WASHINGTON — A Crew Dragon spacecraft splashed down off the California coast April 4, wrapping up a three-and-a-half-day private astronaut mission that was the first crewed flight to orbit the Earth’s poles.
The Crew Dragon spacecraft Resilience splashed down off the coast from Oceanside, California, at 12:19 p.m. Eastern. The four persons on board the spacecraft exited the spacecraft about 45 minutes later, once the spacecraft was brought on board a recovery ship.
This was the first splashdown for a Crew Dragon spacecraft in the Pacific. SpaceX announced last year it would move reentries from near the Florida coast to the California coast to better control the reentry of the Dragon’s trunk section, ensuring it reenters over the ocean. SpaceX had previously allowed the trunk to perform uncontrolled reentries, and in several cases debris from the trunk survived reentry and fell on land.
The splashdown marked the end of the Fram2 private astronaut mission, which launched late March 31 from the Kennedy Space Center. The mission was bankrolled by Chun Wang, a cryptocurrency entrepreneur who said he had a “lifelong curiosity” about the polar regions that led him to fly this mission, the first crewed spacecraft to go over the poles.

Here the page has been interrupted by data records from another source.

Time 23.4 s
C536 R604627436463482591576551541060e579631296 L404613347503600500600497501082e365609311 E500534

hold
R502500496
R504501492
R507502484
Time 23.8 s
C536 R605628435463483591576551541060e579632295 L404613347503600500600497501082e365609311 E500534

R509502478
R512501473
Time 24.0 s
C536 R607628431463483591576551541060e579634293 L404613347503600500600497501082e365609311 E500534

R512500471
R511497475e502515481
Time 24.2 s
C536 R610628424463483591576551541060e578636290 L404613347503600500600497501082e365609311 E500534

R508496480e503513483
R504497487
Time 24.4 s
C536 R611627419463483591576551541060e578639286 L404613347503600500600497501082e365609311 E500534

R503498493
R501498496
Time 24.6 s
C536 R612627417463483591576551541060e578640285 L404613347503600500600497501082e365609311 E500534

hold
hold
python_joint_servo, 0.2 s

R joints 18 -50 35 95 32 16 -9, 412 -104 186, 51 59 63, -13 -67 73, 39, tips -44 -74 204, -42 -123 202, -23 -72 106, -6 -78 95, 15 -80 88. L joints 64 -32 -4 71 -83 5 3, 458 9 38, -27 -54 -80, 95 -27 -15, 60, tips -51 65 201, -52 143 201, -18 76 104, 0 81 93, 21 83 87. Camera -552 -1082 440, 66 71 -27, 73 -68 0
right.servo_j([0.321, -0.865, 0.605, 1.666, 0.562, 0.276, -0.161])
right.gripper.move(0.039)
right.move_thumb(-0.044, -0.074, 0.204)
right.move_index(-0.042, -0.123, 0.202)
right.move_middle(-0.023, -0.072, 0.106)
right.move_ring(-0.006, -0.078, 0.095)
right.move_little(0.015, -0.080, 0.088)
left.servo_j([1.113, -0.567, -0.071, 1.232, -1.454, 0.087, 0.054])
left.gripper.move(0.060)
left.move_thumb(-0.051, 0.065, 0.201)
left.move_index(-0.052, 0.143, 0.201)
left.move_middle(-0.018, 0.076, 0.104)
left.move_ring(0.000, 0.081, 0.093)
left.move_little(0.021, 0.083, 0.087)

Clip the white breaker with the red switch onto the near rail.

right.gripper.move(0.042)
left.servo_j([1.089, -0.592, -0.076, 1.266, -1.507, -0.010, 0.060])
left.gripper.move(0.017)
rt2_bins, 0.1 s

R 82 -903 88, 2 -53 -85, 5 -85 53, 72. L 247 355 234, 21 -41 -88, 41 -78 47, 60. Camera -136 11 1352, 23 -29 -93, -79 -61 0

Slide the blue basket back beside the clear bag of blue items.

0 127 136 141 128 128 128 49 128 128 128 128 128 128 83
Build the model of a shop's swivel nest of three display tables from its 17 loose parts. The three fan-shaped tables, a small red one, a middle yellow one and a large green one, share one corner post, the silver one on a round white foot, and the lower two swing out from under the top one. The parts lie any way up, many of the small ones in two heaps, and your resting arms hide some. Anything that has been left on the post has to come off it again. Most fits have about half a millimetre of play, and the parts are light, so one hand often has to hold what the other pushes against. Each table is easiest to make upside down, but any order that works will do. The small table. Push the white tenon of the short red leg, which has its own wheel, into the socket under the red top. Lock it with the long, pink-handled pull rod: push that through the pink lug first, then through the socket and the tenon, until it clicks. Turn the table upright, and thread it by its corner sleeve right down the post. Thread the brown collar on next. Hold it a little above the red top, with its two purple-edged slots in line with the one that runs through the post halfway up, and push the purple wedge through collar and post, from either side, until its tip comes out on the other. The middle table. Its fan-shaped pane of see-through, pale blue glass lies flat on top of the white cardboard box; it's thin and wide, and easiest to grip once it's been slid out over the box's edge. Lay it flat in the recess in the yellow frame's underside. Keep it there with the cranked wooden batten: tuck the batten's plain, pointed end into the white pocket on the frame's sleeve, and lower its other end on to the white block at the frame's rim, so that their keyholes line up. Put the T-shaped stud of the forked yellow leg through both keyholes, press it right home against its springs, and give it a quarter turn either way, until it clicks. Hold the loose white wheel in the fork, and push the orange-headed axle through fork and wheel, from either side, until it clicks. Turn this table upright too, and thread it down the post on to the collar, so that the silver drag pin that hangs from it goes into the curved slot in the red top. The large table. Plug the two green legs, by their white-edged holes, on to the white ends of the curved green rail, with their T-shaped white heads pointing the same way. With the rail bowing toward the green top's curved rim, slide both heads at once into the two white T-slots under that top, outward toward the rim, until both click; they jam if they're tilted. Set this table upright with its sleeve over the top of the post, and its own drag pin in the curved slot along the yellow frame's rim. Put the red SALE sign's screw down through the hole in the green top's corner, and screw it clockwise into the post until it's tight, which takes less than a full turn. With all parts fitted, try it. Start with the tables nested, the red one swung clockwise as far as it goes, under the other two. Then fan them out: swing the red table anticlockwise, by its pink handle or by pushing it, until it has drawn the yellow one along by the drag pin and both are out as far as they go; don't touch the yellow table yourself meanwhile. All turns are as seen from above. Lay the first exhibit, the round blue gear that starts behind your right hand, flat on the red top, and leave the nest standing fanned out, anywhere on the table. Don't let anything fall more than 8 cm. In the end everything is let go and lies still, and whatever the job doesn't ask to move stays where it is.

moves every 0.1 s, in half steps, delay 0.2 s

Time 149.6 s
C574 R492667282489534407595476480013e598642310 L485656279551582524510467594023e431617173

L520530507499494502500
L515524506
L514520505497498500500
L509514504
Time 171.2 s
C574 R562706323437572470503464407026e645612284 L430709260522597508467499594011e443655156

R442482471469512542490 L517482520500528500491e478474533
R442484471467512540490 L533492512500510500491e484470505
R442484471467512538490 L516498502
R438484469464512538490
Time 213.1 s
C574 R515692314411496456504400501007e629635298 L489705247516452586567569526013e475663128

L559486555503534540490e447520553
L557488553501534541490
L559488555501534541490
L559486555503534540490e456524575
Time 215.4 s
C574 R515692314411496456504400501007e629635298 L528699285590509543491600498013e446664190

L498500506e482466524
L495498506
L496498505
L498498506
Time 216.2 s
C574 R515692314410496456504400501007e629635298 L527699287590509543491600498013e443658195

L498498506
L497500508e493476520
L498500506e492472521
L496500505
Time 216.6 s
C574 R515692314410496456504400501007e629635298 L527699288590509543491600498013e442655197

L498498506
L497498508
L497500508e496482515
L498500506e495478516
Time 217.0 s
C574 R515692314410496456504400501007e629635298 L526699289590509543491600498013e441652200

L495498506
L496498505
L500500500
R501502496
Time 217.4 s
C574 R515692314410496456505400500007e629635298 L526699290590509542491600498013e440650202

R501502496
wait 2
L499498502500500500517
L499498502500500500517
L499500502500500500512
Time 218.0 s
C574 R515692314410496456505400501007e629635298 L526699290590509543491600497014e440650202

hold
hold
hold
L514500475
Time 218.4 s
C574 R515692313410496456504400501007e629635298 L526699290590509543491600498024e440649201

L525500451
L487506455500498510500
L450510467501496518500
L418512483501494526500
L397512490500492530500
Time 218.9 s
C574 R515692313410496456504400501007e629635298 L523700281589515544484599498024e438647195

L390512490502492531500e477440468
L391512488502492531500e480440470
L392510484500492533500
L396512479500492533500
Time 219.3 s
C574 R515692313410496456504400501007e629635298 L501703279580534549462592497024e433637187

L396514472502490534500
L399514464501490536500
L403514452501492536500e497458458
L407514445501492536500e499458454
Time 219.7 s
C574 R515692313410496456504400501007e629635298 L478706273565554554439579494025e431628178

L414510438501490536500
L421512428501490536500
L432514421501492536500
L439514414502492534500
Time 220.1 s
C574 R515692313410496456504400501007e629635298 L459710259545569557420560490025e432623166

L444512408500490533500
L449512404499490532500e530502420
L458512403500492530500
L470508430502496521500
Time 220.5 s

Wang served as mission commander, with Jannicke Mikkelsen, a Norwegian cinematographer, serving as vehicle commander of the Dragon spacecraft. Rabea Rogge, a robotics researcher from Germany, was the mission pilot, and Eric Philips, a professional polar explorer from Australia, was the mission specialist and medical officer.
Wang shared some insights from the mission on social media. “The ride to orbit was much smoother than I had anticipated,” he said in one post after a day in orbit. He acknowledged, though, that the “first few hours in microgravity weren’t exactly comfortable” as the crew dealt with space sickness, whose symptoms subsided after the crew slept.
The crew conducted 22 experiments while in orbit, ranging from the first medical X-rays taken in orbit to tests of a device to enable crews to exercise within the limited space inside the spacecraft. All those experiments were completed successfully, said Marissa Rosenberg, senior medical research engineer at SpaceX, on the splashdown webcast.
That research continued after splashdown. The four crew members exited the spacecraft with little or no help from the recovery team on the ship. Rosenberg said before the launch that was intended to get experience for how crews on future missions to the moon and Mars will be able to leave their spacecraft when there are no recovery teams to assist.
The crew also took advantage of their unique orbit to view the polar regions. Wang, in one post, almost sounded disappointed with his views of Antarctica. “Unlike previously anticipated, from 460 km above, it is only pure white, no human activity is visible,” he wrote.
He had a different impression, though, of seeing the Arctic islands of Svalbard, which are too far north to be seen on missions to the International Space Station. “I often say Fram2 is a Svalbard mission,” he wrote, noting that crew met on Svalbard and that he planned the mission while living there. “From this perspective, the mission has perfectly achieved its goal.”